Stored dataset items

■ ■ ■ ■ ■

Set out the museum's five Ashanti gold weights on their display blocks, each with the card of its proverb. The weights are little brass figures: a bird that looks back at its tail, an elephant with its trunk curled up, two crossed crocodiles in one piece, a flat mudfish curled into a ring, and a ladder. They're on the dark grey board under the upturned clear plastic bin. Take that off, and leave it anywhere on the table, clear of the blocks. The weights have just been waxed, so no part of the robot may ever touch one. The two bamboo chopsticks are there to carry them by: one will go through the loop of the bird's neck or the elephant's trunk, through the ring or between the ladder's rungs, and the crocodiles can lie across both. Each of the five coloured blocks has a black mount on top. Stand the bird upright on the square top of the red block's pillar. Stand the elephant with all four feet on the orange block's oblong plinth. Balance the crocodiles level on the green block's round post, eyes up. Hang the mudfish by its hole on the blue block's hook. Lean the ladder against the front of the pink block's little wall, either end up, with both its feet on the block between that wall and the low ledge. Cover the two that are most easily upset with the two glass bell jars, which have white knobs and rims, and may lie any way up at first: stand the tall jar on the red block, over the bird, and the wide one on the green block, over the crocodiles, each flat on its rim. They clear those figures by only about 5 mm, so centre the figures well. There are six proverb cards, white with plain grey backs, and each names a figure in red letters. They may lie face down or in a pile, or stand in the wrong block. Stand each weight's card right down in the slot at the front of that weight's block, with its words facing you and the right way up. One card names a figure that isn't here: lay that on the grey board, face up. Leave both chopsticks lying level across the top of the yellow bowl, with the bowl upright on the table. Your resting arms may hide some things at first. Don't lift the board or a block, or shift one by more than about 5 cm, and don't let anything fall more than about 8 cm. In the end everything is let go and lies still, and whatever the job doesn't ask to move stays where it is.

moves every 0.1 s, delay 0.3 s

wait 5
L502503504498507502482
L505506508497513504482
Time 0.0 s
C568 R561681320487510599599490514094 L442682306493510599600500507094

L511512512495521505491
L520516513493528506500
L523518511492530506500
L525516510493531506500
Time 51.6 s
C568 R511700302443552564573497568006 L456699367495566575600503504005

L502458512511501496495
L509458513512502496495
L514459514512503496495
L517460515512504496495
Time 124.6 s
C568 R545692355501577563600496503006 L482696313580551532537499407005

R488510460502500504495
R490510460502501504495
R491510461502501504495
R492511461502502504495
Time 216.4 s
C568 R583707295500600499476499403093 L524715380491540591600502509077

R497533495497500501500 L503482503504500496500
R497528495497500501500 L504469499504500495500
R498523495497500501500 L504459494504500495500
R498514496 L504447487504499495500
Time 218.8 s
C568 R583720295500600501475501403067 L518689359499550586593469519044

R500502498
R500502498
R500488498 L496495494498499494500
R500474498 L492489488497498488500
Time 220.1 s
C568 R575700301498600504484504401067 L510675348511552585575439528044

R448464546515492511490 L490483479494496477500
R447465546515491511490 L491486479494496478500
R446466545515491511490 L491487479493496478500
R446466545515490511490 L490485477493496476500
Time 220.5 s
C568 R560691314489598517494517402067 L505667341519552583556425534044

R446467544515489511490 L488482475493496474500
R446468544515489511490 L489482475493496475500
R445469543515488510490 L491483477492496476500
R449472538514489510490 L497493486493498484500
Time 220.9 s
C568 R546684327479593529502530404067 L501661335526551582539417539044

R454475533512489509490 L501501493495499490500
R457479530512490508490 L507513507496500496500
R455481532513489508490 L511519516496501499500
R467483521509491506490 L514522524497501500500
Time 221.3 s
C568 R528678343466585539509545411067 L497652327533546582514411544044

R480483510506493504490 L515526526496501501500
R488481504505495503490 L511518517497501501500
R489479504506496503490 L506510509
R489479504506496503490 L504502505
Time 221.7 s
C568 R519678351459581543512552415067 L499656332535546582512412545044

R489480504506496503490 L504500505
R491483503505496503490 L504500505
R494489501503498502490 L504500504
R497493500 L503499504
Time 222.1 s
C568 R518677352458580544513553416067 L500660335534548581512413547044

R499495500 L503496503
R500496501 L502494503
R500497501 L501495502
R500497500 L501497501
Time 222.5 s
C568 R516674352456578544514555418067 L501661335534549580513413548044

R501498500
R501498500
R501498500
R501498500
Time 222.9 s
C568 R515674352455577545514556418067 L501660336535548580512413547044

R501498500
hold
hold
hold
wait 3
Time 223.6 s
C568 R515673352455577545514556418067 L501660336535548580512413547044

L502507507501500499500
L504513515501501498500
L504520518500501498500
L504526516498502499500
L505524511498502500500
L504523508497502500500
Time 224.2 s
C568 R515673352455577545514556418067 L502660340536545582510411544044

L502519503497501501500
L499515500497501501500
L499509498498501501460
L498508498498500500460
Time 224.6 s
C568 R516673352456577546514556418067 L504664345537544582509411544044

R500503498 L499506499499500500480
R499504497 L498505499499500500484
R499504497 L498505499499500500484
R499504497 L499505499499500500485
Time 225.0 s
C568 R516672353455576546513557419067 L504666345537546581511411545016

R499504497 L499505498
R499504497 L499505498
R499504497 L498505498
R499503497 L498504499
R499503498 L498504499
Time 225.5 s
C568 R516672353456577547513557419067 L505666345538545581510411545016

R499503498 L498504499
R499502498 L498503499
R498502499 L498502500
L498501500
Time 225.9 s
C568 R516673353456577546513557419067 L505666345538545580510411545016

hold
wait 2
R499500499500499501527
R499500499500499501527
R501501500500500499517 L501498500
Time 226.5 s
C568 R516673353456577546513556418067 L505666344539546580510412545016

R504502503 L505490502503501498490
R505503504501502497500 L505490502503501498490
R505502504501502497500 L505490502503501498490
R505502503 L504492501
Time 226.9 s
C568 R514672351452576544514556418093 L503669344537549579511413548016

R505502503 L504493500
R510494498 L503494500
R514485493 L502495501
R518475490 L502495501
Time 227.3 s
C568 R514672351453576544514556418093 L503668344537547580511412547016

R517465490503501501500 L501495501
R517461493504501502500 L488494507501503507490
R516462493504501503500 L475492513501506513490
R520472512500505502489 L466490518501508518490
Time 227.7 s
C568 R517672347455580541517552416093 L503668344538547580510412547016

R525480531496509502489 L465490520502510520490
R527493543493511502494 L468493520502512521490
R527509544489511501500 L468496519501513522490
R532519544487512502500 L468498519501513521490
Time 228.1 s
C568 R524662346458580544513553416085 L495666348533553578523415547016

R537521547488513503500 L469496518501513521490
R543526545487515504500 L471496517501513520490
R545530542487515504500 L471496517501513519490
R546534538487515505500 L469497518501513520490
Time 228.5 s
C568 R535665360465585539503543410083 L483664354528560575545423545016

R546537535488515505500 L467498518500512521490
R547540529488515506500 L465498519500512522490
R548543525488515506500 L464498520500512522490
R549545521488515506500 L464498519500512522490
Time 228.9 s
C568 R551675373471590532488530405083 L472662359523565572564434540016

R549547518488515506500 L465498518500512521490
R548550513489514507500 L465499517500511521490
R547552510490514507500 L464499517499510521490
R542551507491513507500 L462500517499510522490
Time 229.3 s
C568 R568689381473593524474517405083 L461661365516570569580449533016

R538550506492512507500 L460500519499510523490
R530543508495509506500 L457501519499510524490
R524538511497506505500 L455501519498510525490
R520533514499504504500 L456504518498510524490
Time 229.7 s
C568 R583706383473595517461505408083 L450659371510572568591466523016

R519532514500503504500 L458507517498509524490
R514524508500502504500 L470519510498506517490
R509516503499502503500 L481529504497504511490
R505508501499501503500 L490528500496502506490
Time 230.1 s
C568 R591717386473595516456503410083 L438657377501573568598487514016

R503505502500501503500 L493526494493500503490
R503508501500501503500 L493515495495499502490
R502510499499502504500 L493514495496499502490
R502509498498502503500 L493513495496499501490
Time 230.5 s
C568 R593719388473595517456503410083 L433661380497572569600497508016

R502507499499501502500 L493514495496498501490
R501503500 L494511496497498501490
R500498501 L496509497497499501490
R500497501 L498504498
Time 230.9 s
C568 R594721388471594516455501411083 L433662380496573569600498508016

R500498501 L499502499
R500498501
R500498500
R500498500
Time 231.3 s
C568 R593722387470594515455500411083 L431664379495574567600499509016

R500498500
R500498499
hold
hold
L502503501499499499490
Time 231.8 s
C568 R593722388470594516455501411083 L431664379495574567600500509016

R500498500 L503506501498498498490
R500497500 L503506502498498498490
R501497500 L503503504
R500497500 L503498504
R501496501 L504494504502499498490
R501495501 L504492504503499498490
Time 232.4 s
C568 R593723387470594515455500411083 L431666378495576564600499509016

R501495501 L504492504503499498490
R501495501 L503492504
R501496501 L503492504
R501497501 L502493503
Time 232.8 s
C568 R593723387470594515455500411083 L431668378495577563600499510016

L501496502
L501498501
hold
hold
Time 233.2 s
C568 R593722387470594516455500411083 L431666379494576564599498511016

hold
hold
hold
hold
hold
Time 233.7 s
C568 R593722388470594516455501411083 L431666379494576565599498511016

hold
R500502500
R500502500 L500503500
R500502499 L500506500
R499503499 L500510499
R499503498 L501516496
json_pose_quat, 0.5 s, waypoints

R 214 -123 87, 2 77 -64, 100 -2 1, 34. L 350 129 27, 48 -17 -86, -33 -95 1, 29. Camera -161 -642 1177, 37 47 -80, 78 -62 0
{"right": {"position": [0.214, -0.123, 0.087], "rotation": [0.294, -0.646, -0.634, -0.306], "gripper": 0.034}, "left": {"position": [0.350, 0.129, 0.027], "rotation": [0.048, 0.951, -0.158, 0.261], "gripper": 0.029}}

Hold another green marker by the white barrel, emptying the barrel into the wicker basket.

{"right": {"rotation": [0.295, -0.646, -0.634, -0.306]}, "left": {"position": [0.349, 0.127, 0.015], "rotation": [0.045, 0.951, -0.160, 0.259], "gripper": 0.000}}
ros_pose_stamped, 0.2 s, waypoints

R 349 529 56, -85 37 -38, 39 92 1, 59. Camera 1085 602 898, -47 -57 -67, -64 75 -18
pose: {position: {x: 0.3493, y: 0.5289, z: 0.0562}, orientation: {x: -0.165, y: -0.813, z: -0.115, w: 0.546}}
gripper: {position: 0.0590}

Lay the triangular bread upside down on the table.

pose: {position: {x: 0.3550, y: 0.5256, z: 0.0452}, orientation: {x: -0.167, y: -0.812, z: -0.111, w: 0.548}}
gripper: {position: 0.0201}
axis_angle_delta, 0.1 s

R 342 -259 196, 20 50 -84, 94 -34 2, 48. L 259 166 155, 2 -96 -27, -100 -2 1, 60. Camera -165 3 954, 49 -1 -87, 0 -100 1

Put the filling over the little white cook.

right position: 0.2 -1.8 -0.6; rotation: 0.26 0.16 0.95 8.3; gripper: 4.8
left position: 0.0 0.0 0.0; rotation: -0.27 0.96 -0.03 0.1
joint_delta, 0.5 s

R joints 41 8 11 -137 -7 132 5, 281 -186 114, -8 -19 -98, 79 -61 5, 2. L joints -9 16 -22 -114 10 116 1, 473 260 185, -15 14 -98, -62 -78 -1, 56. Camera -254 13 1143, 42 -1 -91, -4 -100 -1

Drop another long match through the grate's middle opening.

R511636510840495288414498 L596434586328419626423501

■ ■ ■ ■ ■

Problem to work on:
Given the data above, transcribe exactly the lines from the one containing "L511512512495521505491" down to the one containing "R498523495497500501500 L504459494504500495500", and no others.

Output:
L511512512495521505491
L520516513493528506500
L523518511492530506500
L525516510493531506500
Time 51.6 s
C568 R511700302443552564573497568006 L456699367495566575600503504005

L502458512511501496495
L509458513512502496495
L514459514512503496495
L517460515512504496495
Time 124.6 s
C568 R545692355501577563600496503006 L482696313580551532537499407005

R488510460502500504495
R490510460502501504495
R491510461502501504495
R492511461502502504495
Time 216.4 s
C568 R583707295500600499476499403093 L524715380491540591600502509077

R497533495497500501500 L503482503504500496500
R497528495497500501500 L504469499504500495500
R498523495497500501500 L504459494504500495500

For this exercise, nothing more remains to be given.